Y las noches siguientes Juan tampoco pudo dormir. Buscaba con sus reflexiones una solución a aquella situación, pero no encontraba ninguna. Su padre no mudaba su fantasmagórica estampa, sentado siempre en el sofá de orejeras, cabizbajo, somnoliento, con las mejillas llagadas y los párpados amoratados, una copa de coñac en la mano y la foto de su mujer fallecida encima de las piernas; y su hermana Clara hacía su vida, iba y venía del trabajo, sin implicarse demasiado en lo que estaba ocurriendo en casa, sin ganas de cocinar –algo que le encantaba–, callada y sin su sentido del humor de siempre.
Para colmo, en dos días era el cumpleaños de Jaime, y en cuatro el de Clara –curiosamente, casi habían nacido en la misma fecha–. Juan estaba muy preocupado por ambos, por su padre y su hermana, y tenía la plena convicción de que intentar festejar su cumpleaños con cierta normalidad podía ser muy positivo, pero no dejaba de ser un compromiso, el primer día de celebración desde que su madre murió y ninguna gana de celebrar. «¿Qué hago?», se repetía Juan una y otra vez mientras veía a su padre marchitándose cada minuto un poco más, tirado en el sofá gritando sin parar: «¡Me importa un bledo la tienda! ¡Y tira la maldita impresora de 3D a la basura!»… Más problemas, más quebraderos de cabeza para un chico de veinte años que había perdido de golpe a su madre y que estaba perdiendo, poco a poco, también a su padre y a su hermana.
Sin embargo Juan no se permitió decaer.

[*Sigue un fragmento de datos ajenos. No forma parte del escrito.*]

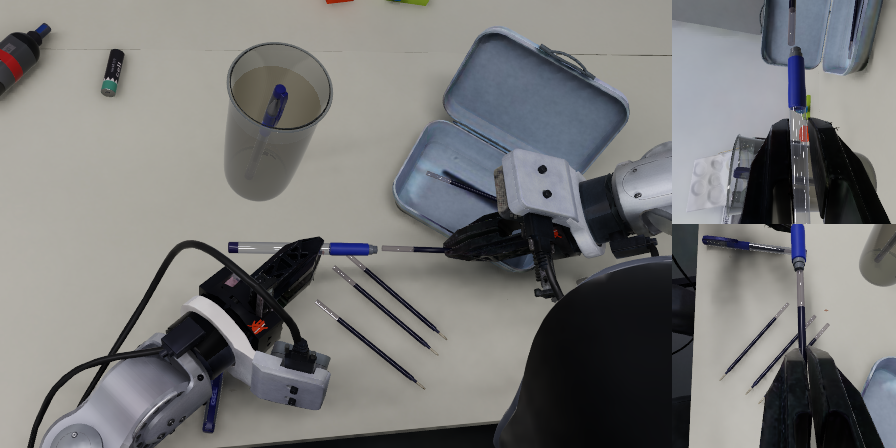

Tras otra noche horrible y una solitaria y fría caminata hasta la imprenta, Juan entró en el establecimiento para comenzar otra insulsa jornada. Al apretar el interruptor la impresora de 3D se iluminó y comenzó a funcionar sola. El chico pegó un respingo inicial, asustado, atónito, incrédulo. Se acercó hasta la máquina, pero no vio nada particularmente extraño. Justo en ese instante un policía entró en la tienda y le comunicó que ya habían atrapado al autor del asesinato de su madre. Juan agradeció la noticia y, sin mediar más palabras con el policía, llamó a su padre. Mientras hablaba con él, Juan percibió cómo el aroma de la colonia de su madre, Lucía, se apoderaba de toda la imprenta; y ante tal conjunción de acontecimientos Juan sonrió por primera vez en mucho tiempo: «¡Ya sé lo que tengo que hacer!».
El día del cumpleaños de su padre, al alba, cuando el sol no había aún asomado entre las nubes y Jaime dormía recostado sobre el sofá de orejeras, Juan se aproximó sigilosamente, cogió de las piernas de su padre la foto de su madre y salió de casa sin ser oído. No había nadie por la calle, sólo se escuchaba el silencio a esas horas tan tempranas. Procurando hacer el menor ruido posible, Juan entró en la imprenta. Rápidamente, sin esperar, se puso a manipular la foto de su madre, introduciendo posteriormente en la impresora de 3D un trozo que había recortado. Encendió dicho aparato y esperó. En tres ocasiones realizó el mismo proceso con la impresora de 3D, y aunque llevaba su tiempo, Juan no perdió la sonrisa; ni tan siquiera cuando su padre le llamó por teléfono y le reclamó a gritos que le hubiese hurtado a escondidas la foto de su esposa. Juan no le hizo ni caso; se limitó a felicitarlo antes de colgar, nada más. Entre cliente y cliente el chico preparó tres paquetes, cada uno de ellos con uno de los objetos surgidos del trabajo de la impresora de 3D, cada uno de ellos con un nombre: Jaime, Clara y Juan.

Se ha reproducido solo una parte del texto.